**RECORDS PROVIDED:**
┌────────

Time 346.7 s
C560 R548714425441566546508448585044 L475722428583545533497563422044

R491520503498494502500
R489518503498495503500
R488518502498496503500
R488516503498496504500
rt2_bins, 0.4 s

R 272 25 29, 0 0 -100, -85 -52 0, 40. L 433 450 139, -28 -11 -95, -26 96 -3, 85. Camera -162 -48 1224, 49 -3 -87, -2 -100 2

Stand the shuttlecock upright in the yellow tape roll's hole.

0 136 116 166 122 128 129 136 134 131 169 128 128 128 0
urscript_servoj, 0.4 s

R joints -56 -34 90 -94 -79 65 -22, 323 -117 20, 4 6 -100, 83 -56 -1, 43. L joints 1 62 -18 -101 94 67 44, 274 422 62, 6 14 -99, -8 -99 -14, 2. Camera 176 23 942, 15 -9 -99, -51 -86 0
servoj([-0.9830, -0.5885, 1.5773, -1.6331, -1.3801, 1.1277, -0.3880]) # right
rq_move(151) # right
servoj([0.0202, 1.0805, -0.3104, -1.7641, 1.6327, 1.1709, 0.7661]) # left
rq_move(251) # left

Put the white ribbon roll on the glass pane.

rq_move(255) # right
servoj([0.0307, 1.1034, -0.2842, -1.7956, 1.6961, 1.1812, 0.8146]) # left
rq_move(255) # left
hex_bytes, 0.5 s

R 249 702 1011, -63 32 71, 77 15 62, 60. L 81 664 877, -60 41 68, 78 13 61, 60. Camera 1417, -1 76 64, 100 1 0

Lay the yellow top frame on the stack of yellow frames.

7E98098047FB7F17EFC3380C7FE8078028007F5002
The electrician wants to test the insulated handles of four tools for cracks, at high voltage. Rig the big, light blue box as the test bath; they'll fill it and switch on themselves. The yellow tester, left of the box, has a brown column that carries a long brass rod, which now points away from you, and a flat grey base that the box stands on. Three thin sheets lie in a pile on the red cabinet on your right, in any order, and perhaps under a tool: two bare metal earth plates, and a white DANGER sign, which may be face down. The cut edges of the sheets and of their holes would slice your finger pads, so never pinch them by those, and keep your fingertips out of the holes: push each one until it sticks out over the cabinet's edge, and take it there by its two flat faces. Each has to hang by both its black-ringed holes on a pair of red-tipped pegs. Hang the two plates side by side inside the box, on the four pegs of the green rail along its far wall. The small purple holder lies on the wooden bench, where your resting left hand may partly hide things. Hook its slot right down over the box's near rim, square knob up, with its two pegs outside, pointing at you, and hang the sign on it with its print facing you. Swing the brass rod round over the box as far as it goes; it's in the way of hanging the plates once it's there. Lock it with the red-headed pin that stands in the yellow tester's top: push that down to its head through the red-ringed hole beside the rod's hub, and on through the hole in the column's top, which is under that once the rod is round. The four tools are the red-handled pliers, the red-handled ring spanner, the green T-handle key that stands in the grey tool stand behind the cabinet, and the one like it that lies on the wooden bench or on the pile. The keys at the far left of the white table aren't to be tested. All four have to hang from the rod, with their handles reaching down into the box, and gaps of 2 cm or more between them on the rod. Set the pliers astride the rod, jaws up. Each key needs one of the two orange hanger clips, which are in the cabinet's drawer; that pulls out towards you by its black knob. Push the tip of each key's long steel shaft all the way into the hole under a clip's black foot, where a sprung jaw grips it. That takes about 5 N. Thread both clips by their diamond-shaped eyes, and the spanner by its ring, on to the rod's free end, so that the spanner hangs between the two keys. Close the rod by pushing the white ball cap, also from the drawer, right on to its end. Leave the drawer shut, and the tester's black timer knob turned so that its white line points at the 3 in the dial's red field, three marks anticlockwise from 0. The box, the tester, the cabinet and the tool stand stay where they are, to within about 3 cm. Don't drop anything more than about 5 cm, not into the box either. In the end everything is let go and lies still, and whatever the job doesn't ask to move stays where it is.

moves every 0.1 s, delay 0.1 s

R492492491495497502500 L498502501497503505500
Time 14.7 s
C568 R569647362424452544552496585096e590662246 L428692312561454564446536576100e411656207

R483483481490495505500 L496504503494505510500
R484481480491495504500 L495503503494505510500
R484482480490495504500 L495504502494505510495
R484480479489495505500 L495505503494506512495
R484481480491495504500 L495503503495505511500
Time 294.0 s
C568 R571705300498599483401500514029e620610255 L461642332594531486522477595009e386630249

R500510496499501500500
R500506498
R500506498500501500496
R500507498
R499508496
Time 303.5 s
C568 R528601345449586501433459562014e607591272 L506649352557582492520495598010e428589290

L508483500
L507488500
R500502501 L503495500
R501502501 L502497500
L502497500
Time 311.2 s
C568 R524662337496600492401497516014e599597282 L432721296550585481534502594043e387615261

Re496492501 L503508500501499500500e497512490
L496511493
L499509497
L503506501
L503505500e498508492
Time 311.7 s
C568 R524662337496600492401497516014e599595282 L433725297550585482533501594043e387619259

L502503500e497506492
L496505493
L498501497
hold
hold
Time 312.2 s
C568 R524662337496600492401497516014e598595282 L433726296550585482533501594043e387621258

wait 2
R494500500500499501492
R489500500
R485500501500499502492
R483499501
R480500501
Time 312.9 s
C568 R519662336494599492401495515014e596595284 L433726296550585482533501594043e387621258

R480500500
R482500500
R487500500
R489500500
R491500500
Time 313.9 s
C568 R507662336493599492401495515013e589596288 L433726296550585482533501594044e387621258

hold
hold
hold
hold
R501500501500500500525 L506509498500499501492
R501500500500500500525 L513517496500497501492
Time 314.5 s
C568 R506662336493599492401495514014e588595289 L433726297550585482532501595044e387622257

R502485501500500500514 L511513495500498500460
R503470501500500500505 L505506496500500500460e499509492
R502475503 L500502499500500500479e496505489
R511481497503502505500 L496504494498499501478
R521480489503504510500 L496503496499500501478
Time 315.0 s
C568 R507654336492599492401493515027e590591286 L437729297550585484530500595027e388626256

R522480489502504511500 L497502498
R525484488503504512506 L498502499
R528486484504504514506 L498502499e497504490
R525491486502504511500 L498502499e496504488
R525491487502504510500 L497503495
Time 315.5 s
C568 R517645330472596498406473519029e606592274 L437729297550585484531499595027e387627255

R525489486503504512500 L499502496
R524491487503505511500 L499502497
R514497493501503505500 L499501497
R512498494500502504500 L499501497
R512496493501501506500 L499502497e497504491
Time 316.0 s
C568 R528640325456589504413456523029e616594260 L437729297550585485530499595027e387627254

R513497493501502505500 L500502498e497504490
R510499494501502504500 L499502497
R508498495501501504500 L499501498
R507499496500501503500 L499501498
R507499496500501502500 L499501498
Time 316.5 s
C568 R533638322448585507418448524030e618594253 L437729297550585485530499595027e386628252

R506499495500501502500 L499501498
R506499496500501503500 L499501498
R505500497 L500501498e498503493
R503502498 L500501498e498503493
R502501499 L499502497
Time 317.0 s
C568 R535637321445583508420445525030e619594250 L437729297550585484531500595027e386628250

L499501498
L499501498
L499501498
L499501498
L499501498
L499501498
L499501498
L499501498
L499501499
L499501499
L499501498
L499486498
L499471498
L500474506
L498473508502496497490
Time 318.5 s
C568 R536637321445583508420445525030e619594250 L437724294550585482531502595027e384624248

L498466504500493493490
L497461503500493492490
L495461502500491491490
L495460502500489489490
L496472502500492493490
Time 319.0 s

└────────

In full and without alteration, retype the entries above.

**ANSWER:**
Time 346.7 s
C560 R548714425441566546508448585044 L475722428583545533497563422044

R491520503498494502500
R489518503498495503500
R488518502498496503500
R488516503498496504500
rt2_bins, 0.4 s

R 272 25 29, 0 0 -100, -85 -52 0, 40. L 433 450 139, -28 -11 -95, -26 96 -3, 85. Camera -162 -48 1224, 49 -3 -87, -2 -100 2

Stand the shuttlecock upright in the yellow tape roll's hole.

0 136 116 166 122 128 129 136 134 131 169 128 128 128 0
urscript_servoj, 0.4 s

R joints -56 -34 90 -94 -79 65 -22, 323 -117 20, 4 6 -100, 83 -56 -1, 43. L joints 1 62 -18 -101 94 67 44, 274 422 62, 6 14 -99, -8 -99 -14, 2. Camera 176 23 942, 15 -9 -99, -51 -86 0
servoj([-0.9830, -0.5885, 1.5773, -1.6331, -1.3801, 1.1277, -0.3880]) # right
rq_move(151) # right
servoj([0.0202, 1.0805, -0.3104, -1.7641, 1.6327, 1.1709, 0.7661]) # left
rq_move(251) # left

Put the white ribbon roll on the glass pane.

rq_move(255) # right
servoj([0.0307, 1.1034, -0.2842, -1.7956, 1.6961, 1.1812, 0.8146]) # left
rq_move(255) # left
hex_bytes, 0.5 s

R 249 702 1011, -63 32 71, 77 15 62, 60. L 81 664 877, -60 41 68, 78 13 61, 60. Camera 1417, -1 76 64, 100 1 0

Lay the yellow top frame on the stack of yellow frames.

7E98098047FB7F17EFC3380C7FE8078028007F5002
The electrician wants to test the insulated handles of four tools for cracks, at high voltage. Rig the big, light blue box as the test bath; they'll fill it and switch on themselves. The yellow tester, left of the box, has a brown column that carries a long brass rod, which now points away from you, and a flat grey base that the box stands on. Three thin sheets lie in a pile on the red cabinet on your right, in any order, and perhaps under a tool: two bare metal earth plates, and a white DANGER sign, which may be face down. The cut edges of the sheets and of their holes would slice your finger pads, so never pinch them by those, and keep your fingertips out of the holes: push each one until it sticks out over the cabinet's edge, and take it there by its two flat faces. Each has to hang by both its black-ringed holes on a pair of red-tipped pegs. Hang the two plates side by side inside the box, on the four pegs of the green rail along its far wall. The small purple holder lies on the wooden bench, where your resting left hand may partly hide things. Hook its slot right down over the box's near rim, square knob up, with its two pegs outside, pointing at you, and hang the sign on it with its print facing you. Swing the brass rod round over the box as far as it goes; it's in the way of hanging the plates once it's there. Lock it with the red-headed pin that stands in the yellow tester's top: push that down to its head through the red-ringed hole beside the rod's hub, and on through the hole in the column's top, which is under that once the rod is round. The four tools are the red-handled pliers, the red-handled ring spanner, the green T-handle key that stands in the grey tool stand behind the cabinet, and the one like it that lies on the wooden bench or on the pile. The keys at the far left of the white table aren't to be tested. All four have to hang from the rod, with their handles reaching down into the box, and gaps of 2 cm or more between them on the rod. Set the pliers astride the rod, jaws up. Each key needs one of the two orange hanger clips, which are in the cabinet's drawer; that pulls out towards you by its black knob. Push the tip of each key's long steel shaft all the way into the hole under a clip's black foot, where a sprung jaw grips it. That takes about 5 N. Thread both clips by their diamond-shaped eyes, and the spanner by its ring, on to the rod's free end, so that the spanner hangs between the two keys. Close the rod by pushing the white ball cap, also from the drawer, right on to its end. Leave the drawer shut, and the tester's black timer knob turned so that its white line points at the 3 in the dial's red field, three marks anticlockwise from 0. The box, the tester, the cabinet and the tool stand stay where they are, to within about 3 cm. Don't drop anything more than about 5 cm, not into the box either. In the end everything is let go and lies still, and whatever the job doesn't ask to move stays where it is.

moves every 0.1 s, delay 0.1 s

R492492491495497502500 L498502501497503505500
Time 14.7 s
C568 R569647362424452544552496585096e590662246 L428692312561454564446536576100e411656207

R483483481490495505500 L496504503494505510500
R484481480491495504500 L495503503494505510500
R484482480490495504500 L495504502494505510495
R484480479489495505500 L495505503494506512495
R484481480491495504500 L495503503495505511500
Time 294.0 s
C568 R571705300498599483401500514029e620610255 L461642332594531486522477595009e386630249

R500510496499501500500
R500506498
R500506498500501500496
R500507498
R499508496
Time 303.5 s
C568 R528601345449586501433459562014e607591272 L506649352557582492520495598010e428589290

L508483500
L507488500
R500502501 L503495500
R501502501 L502497500
L502497500
Time 311.2 s
C568 R524662337496600492401497516014e599597282 L432721296550585481534502594043e387615261

Re496492501 L503508500501499500500e497512490
L496511493
L499509497
L503506501
L503505500e498508492
Time 311.7 s
C568 R524662337496600492401497516014e599595282 L433725297550585482533501594043e387619259

L502503500e497506492
L496505493
L498501497
hold
hold
Time 312.2 s
C568 R524662337496600492401497516014e598595282 L433726296550585482533501594043e387621258

wait 2
R494500500500499501492
R489500500
R485500501500499502492
R483499501
R480500501
Time 312.9 s
C568 R519662336494599492401495515014e596595284 L433726296550585482533501594043e387621258

R480500500
R482500500
R487500500
R489500500
R491500500
Time 313.9 s
C568 R507662336493599492401495515013e589596288 L433726296550585482533501594044e387621258

hold
hold
hold
hold
R501500501500500500525 L506509498500499501492
R501500500500500500525 L513517496500497501492
Time 314.5 s
C568 R506662336493599492401495514014e588595289 L433726297550585482532501595044e387622257

R502485501500500500514 L511513495500498500460
R503470501500500500505 L505506496500500500460e499509492
R502475503 L500502499500500500479e496505489
R511481497503502505500 L496504494498499501478
R521480489503504510500 L496503496499500501478
Time 315.0 s
C568 R507654336492599492401493515027e590591286 L437729297550585484530500595027e388626256

R522480489502504511500 L497502498
R525484488503504512506 L498502499
R528486484504504514506 L498502499e497504490
R525491486502504511500 L498502499e496504488
R525491487502504510500 L497503495
Time 315.5 s
C568 R517645330472596498406473519029e606592274 L437729297550585484531499595027e387627255

R525489486503504512500 L499502496
R524491487503505511500 L499502497
R514497493501503505500 L499501497
R512498494500502504500 L499501497
R512496493501501506500 L499502497e497504491
Time 316.0 s
C568 R528640325456589504413456523029e616594260 L437729297550585485530499595027e387627254

R513497493501502505500 L500502498e497504490
R510499494501502504500 L499502497
R508498495501501504500 L499501498
R507499496500501503500 L499501498
R507499496500501502500 L499501498
Time 316.5 s
C568 R533638322448585507418448524030e618594253 L437729297550585485530499595027e386628252

R506499495500501502500 L499501498
R506499496500501503500 L499501498
R505500497 L500501498e498503493
R503502498 L500501498e498503493
R502501499 L499502497
Time 317.0 s
C568 R535637321445583508420445525030e619594250 L437729297550585484531500595027e386628250

L499501498
L499501498
L499501498
L499501498
L499501498
L499501498
L499501498
L499501498
L499501499
L499501499
L499501498
L499486498
L499471498
L500474506
L498473508502496497490
Time 318.5 s
C568 R536637321445583508420445525030e619594250 L437724294550585482531502595027e384624248

L498466504500493493490
L497461503500493492490
L495461502500491491490
L495460502500489489490
L496472502500492493490
Time 319.0 s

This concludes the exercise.